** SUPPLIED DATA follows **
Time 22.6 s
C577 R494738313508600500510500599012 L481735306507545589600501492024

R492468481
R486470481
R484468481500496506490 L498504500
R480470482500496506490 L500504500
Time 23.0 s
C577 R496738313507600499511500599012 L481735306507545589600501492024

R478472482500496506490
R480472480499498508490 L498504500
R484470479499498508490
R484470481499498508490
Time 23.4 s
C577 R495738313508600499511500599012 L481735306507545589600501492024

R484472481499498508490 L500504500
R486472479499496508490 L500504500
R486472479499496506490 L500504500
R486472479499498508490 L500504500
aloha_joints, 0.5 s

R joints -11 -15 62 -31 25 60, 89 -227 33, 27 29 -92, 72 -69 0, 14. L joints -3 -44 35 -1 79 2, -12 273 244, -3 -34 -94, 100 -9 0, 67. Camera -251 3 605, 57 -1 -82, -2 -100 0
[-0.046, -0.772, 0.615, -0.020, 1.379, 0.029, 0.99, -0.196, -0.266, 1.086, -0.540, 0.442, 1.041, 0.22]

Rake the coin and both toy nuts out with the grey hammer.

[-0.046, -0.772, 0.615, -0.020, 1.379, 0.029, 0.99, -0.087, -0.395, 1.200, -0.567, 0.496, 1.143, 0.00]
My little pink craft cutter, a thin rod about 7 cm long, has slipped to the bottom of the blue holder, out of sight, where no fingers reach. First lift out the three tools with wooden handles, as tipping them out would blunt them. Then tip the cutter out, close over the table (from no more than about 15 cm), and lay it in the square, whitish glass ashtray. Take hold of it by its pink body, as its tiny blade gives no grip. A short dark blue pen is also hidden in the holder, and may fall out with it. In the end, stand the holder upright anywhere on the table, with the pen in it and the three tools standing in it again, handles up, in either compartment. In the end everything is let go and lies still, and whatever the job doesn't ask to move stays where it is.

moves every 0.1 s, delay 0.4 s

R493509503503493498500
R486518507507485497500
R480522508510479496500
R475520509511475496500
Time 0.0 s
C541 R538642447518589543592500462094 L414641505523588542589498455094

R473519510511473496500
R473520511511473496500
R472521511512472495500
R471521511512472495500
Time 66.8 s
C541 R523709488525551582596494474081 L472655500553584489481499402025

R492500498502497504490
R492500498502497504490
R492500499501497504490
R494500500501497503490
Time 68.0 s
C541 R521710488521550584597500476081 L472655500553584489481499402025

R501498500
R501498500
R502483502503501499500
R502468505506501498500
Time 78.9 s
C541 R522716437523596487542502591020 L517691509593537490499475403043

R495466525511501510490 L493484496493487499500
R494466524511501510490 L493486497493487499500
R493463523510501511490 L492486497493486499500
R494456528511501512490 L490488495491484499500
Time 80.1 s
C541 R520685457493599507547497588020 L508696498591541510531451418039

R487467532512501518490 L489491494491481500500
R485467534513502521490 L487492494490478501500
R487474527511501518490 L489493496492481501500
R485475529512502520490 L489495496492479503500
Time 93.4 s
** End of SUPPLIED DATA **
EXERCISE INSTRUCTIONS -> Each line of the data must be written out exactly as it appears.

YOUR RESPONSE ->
Time 22.6 s
C577 R494738313508600500510500599012 L481735306507545589600501492024

R492468481
R486470481
R484468481500496506490 L498504500
R480470482500496506490 L500504500
Time 23.0 s
C577 R496738313507600499511500599012 L481735306507545589600501492024

R478472482500496506490
R480472480499498508490 L498504500
R484470479499498508490
R484470481499498508490
Time 23.4 s
C577 R495738313508600499511500599012 L481735306507545589600501492024

R484472481499498508490 L500504500
R486472479499496508490 L500504500
R486472479499496506490 L500504500
R486472479499498508490 L500504500
aloha_joints, 0.5 s

R joints -11 -15 62 -31 25 60, 89 -227 33, 27 29 -92, 72 -69 0, 14. L joints -3 -44 35 -1 79 2, -12 273 244, -3 -34 -94, 100 -9 0, 67. Camera -251 3 605, 57 -1 -82, -2 -100 0
[-0.046, -0.772, 0.615, -0.020, 1.379, 0.029, 0.99, -0.196, -0.266, 1.086, -0.540, 0.442, 1.041, 0.22]

Rake the coin and both toy nuts out with the grey hammer.

[-0.046, -0.772, 0.615, -0.020, 1.379, 0.029, 0.99, -0.087, -0.395, 1.200, -0.567, 0.496, 1.143, 0.00]
My little pink craft cutter, a thin rod about 7 cm long, has slipped to the bottom of the blue holder, out of sight, where no fingers reach. First lift out the three tools with wooden handles, as tipping them out would blunt them. Then tip the cutter out, close over the table (from no more than about 15 cm), and lay it in the square, whitish glass ashtray. Take hold of it by its pink body, as its tiny blade gives no grip. A short dark blue pen is also hidden in the holder, and may fall out with it. In the end, stand the holder upright anywhere on the table, with the pen in it and the three tools standing in it again, handles up, in either compartment. In the end everything is let go and lies still, and whatever the job doesn't ask to move stays where it is.

moves every 0.1 s, delay 0.4 s

R493509503503493498500
R486518507507485497500
R480522508510479496500
R475520509511475496500
Time 0.0 s
C541 R538642447518589543592500462094 L414641505523588542589498455094

R473519510511473496500
R473520511511473496500
R472521511512472495500
R471521511512472495500
Time 66.8 s
C541 R523709488525551582596494474081 L472655500553584489481499402025

R492500498502497504490
R492500498502497504490
R492500499501497504490
R494500500501497503490
Time 68.0 s
C541 R521710488521550584597500476081 L472655500553584489481499402025

R501498500
R501498500
R502483502503501499500
R502468505506501498500
Time 78.9 s
C541 R522716437523596487542502591020 L517691509593537490499475403043

R495466525511501510490 L493484496493487499500
R494466524511501510490 L493486497493487499500
R493463523510501511490 L492486497493486499500
R494456528511501512490 L490488495491484499500
Time 80.1 s
C541 R520685457493599507547497588020 L508696498591541510531451418039

R487467532512501518490 L489491494491481500500
R485467534513502521490 L487492494490478501500
R487474527511501518490 L489493496492481501500
R485475529512502520490 L489495496492479503500
Time 93.4 s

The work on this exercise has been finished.